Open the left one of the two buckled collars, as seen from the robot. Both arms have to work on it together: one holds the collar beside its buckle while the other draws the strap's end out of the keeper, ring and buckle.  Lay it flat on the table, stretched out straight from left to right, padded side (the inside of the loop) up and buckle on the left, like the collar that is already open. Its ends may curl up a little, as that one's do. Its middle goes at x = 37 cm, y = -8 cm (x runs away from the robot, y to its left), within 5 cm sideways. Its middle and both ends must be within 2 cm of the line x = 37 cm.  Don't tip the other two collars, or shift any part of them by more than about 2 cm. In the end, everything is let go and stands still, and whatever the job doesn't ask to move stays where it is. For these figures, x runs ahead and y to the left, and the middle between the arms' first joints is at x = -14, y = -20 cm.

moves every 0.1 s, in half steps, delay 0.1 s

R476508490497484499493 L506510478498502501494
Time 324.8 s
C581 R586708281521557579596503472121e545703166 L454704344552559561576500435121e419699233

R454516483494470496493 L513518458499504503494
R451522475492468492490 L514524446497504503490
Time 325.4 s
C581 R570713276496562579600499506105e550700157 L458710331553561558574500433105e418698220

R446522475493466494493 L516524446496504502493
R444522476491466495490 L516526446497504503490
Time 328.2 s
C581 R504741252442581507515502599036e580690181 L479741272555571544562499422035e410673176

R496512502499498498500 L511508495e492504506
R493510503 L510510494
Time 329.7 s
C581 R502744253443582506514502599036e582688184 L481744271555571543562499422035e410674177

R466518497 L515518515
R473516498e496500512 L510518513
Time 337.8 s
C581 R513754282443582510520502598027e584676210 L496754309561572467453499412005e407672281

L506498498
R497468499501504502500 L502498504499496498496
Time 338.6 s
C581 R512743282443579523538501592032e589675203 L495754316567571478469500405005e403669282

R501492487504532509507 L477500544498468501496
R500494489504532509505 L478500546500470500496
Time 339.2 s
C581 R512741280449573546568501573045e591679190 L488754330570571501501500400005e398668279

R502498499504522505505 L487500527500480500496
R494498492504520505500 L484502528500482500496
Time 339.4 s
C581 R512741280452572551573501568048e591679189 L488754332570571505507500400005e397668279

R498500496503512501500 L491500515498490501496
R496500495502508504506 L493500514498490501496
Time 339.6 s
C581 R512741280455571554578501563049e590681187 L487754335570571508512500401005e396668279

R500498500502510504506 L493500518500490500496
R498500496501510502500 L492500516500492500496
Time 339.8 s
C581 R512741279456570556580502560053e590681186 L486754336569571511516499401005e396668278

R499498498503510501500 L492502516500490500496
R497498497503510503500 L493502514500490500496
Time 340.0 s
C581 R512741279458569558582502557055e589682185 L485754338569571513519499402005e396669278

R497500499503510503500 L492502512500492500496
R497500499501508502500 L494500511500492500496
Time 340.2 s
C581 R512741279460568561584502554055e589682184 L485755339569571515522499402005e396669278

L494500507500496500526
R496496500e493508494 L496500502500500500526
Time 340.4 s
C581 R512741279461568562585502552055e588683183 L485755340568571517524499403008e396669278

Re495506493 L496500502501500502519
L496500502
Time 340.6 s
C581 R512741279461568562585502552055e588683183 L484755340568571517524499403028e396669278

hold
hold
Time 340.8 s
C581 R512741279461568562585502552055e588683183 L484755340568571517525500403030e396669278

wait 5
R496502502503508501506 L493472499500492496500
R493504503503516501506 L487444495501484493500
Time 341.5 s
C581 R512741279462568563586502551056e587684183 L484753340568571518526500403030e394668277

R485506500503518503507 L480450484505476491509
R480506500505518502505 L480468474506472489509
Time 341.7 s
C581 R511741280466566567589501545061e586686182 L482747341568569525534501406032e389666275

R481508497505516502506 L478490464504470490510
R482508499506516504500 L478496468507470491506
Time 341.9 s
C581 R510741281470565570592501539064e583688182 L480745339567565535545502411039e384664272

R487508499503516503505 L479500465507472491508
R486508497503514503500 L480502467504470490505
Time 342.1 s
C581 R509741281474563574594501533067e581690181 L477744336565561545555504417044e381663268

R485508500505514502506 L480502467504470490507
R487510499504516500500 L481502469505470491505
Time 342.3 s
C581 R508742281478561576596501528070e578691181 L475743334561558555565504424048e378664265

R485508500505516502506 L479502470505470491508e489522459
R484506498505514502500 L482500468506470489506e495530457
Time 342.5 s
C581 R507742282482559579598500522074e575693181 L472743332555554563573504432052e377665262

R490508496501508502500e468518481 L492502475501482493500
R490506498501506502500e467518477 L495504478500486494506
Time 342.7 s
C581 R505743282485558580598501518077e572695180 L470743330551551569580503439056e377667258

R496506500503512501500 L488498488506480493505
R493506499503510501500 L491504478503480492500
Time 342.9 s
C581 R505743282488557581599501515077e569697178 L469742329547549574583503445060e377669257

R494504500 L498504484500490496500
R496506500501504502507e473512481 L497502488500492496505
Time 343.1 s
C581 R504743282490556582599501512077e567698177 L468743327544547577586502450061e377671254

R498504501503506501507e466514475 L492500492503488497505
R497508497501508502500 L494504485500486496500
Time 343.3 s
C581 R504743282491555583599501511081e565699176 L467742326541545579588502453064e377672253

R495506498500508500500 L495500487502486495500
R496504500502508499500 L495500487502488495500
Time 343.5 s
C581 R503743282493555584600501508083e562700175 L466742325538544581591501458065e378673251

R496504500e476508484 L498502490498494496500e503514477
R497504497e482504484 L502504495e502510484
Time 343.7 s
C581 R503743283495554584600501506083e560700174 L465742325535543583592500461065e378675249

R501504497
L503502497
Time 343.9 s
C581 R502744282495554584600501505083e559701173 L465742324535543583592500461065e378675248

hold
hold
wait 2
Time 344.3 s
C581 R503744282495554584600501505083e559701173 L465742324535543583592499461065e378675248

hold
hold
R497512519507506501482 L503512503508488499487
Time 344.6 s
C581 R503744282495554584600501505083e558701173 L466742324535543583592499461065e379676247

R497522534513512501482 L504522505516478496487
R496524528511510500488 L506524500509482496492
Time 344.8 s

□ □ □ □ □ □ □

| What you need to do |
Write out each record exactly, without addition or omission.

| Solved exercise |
Open the left one of the two buckled collars, as seen from the robot. Both arms have to work on it together: one holds the collar beside its buckle while the other draws the strap's end out of the keeper, ring and buckle.  Lay it flat on the table, stretched out straight from left to right, padded side (the inside of the loop) up and buckle on the left, like the collar that is already open. Its ends may curl up a little, as that one's do. Its middle goes at x = 37 cm, y = -8 cm (x runs away from the robot, y to its left), within 5 cm sideways. Its middle and both ends must be within 2 cm of the line x = 37 cm.  Don't tip the other two collars, or shift any part of them by more than about 2 cm. In the end, everything is let go and stands still, and whatever the job doesn't ask to move stays where it is. For these figures, x runs ahead and y to the left, and the middle between the arms' first joints is at x = -14, y = -20 cm.

moves every 0.1 s, in half steps, delay 0.1 s

R476508490497484499493 L506510478498502501494
Time 324.8 s
C581 R586708281521557579596503472121e545703166 L454704344552559561576500435121e419699233

R454516483494470496493 L513518458499504503494
R451522475492468492490 L514524446497504503490
Time 325.4 s
C581 R570713276496562579600499506105e550700157 L458710331553561558574500433105e418698220

R446522475493466494493 L516524446496504502493
R444522476491466495490 L516526446497504503490
Time 328.2 s
C581 R504741252442581507515502599036e580690181 L479741272555571544562499422035e410673176

R496512502499498498500 L511508495e492504506
R493510503 L510510494
Time 329.7 s
C581 R502744253443582506514502599036e582688184 L481744271555571543562499422035e410674177

R466518497 L515518515
R473516498e496500512 L510518513
Time 337.8 s
C581 R513754282443582510520502598027e584676210 L496754309561572467453499412005e407672281

L506498498
R497468499501504502500 L502498504499496498496
Time 338.6 s
C581 R512743282443579523538501592032e589675203 L495754316567571478469500405005e403669282

R501492487504532509507 L477500544498468501496
R500494489504532509505 L478500546500470500496
Time 339.2 s
C581 R512741280449573546568501573045e591679190 L488754330570571501501500400005e398668279

R502498499504522505505 L487500527500480500496
R494498492504520505500 L484502528500482500496
Time 339.4 s
C581 R512741280452572551573501568048e591679189 L488754332570571505507500400005e397668279

R498500496503512501500 L491500515498490501496
R496500495502508504506 L493500514498490501496
Time 339.6 s
C581 R512741280455571554578501563049e590681187 L487754335570571508512500401005e396668279

R500498500502510504506 L493500518500490500496
R498500496501510502500 L492500516500492500496
Time 339.8 s
C581 R512741279456570556580502560053e590681186 L486754336569571511516499401005e396668278

R499498498503510501500 L492502516500490500496
R497498497503510503500 L493502514500490500496
Time 340.0 s
C581 R512741279458569558582502557055e589682185 L485754338569571513519499402005e396669278

R497500499503510503500 L492502512500492500496
R497500499501508502500 L494500511500492500496
Time 340.2 s
C581 R512741279460568561584502554055e589682184 L485755339569571515522499402005e396669278

L494500507500496500526
R496496500e493508494 L496500502500500500526
Time 340.4 s
C581 R512741279461568562585502552055e588683183 L485755340568571517524499403008e396669278

Re495506493 L496500502501500502519
L496500502
Time 340.6 s
C581 R512741279461568562585502552055e588683183 L484755340568571517524499403028e396669278

hold
hold
Time 340.8 s
C581 R512741279461568562585502552055e588683183 L484755340568571517525500403030e396669278

wait 5
R496502502503508501506 L493472499500492496500
R493504503503516501506 L487444495501484493500
Time 341.5 s
C581 R512741279462568563586502551056e587684183 L484753340568571518526500403030e394668277

R485506500503518503507 L480450484505476491509
R480506500505518502505 L480468474506472489509
Time 341.7 s
C581 R511741280466566567589501545061e586686182 L482747341568569525534501406032e389666275

R481508497505516502506 L478490464504470490510
R482508499506516504500 L478496468507470491506
Time 341.9 s
C581 R510741281470565570592501539064e583688182 L480745339567565535545502411039e384664272

R487508499503516503505 L479500465507472491508
R486508497503514503500 L480502467504470490505
Time 342.1 s
C581 R509741281474563574594501533067e581690181 L477744336565561545555504417044e381663268

R485508500505514502506 L480502467504470490507
R487510499504516500500 L481502469505470491505
Time 342.3 s
C581 R508742281478561576596501528070e578691181 L475743334561558555565504424048e378664265

R485508500505516502506 L479502470505470491508e489522459
R484506498505514502500 L482500468506470489506e495530457
Time 342.5 s
C581 R507742282482559579598500522074e575693181 L472743332555554563573504432052e377665262

R490508496501508502500e468518481 L492502475501482493500
R490506498501506502500e467518477 L495504478500486494506
Time 342.7 s
C581 R505743282485558580598501518077e572695180 L470743330551551569580503439056e377667258

R496506500503512501500 L488498488506480493505
R493506499503510501500 L491504478503480492500
Time 342.9 s
C581 R505743282488557581599501515077e569697178 L469742329547549574583503445060e377669257

R494504500 L498504484500490496500
R496506500501504502507e473512481 L497502488500492496505
Time 343.1 s
C581 R504743282490556582599501512077e567698177 L468743327544547577586502450061e377671254

R498504501503506501507e466514475 L492500492503488497505
R497508497501508502500 L494504485500486496500
Time 343.3 s
C581 R504743282491555583599501511081e565699176 L467742326541545579588502453064e377672253

R495506498500508500500 L495500487502486495500
R496504500502508499500 L495500487502488495500
Time 343.5 s
C581 R503743282493555584600501508083e562700175 L466742325538544581591501458065e378673251

R496504500e476508484 L498502490498494496500e503514477
R497504497e482504484 L502504495e502510484
Time 343.7 s
C581 R503743283495554584600501506083e560700174 L465742325535543583592500461065e378675249

R501504497
L503502497
Time 343.9 s
C581 R502744282495554584600501505083e559701173 L465742324535543583592500461065e378675248

hold
hold
wait 2
Time 344.3 s
C581 R503744282495554584600501505083e559701173 L465742324535543583592499461065e378675248

hold
hold
R497512519507506501482 L503512503508488499487
Time 344.6 s
C581 R503744282495554584600501505083e558701173 L466742324535543583592499461065e379676247

R497522534513512501482 L504522505516478496487
R496524528511510500488 L506524500509482496492
Time 344.8 s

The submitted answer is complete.